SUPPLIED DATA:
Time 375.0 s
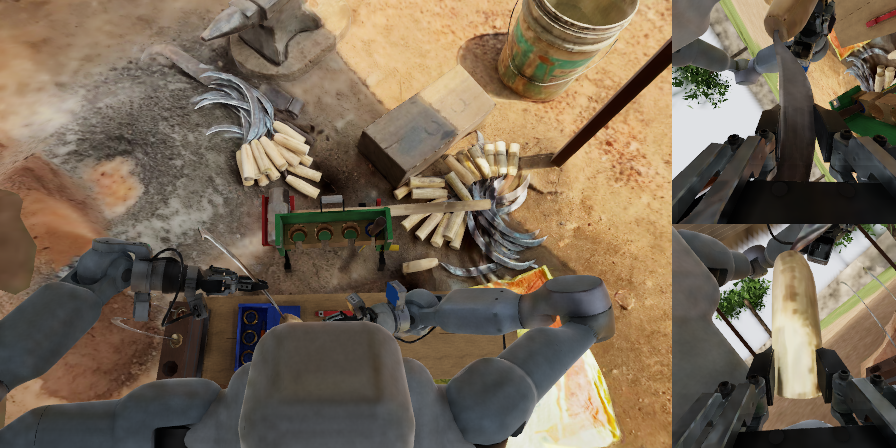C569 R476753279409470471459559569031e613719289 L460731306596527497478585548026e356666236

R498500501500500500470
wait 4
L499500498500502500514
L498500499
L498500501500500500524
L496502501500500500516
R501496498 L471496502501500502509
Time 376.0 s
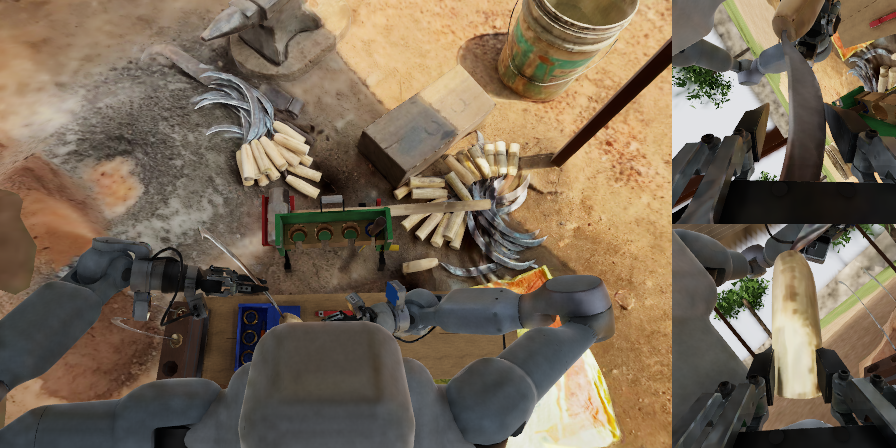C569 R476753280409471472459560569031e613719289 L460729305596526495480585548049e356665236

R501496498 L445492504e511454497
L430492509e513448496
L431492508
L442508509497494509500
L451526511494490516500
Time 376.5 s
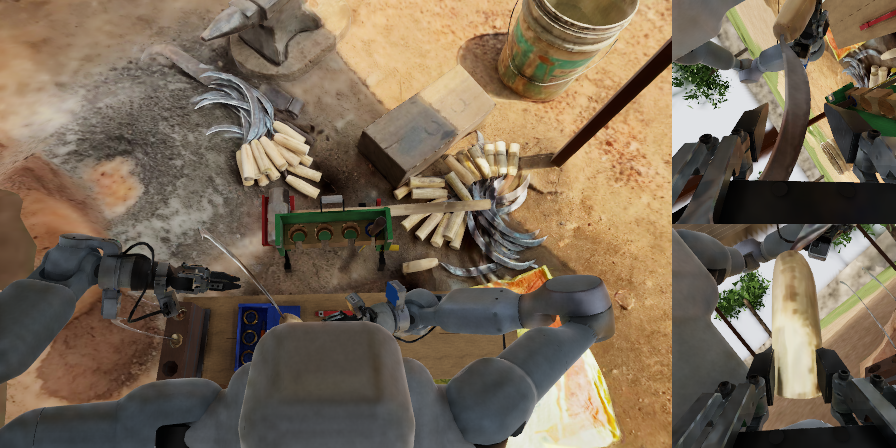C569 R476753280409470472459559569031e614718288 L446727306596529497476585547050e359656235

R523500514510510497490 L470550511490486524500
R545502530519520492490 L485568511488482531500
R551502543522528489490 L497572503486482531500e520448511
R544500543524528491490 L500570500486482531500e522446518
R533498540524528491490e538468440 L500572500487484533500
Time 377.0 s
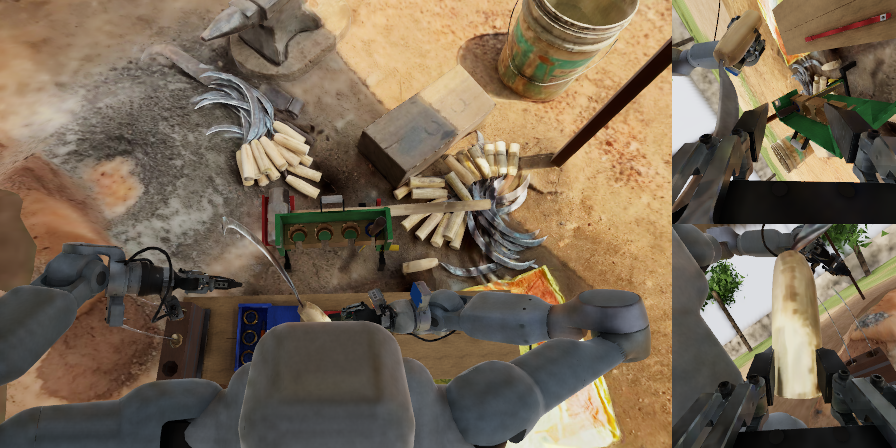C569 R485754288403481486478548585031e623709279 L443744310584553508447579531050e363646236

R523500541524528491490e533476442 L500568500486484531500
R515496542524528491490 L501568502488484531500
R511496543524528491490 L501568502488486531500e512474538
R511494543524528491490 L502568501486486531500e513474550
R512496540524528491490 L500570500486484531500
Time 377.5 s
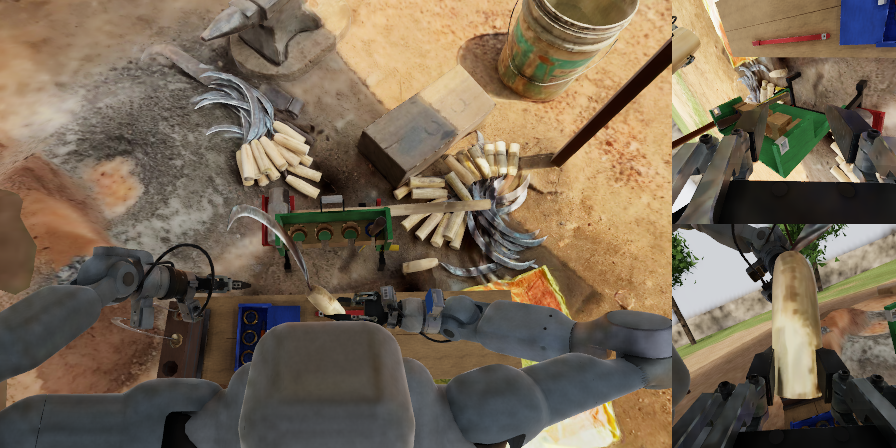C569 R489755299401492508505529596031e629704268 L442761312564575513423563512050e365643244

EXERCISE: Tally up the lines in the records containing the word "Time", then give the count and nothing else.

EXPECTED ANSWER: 5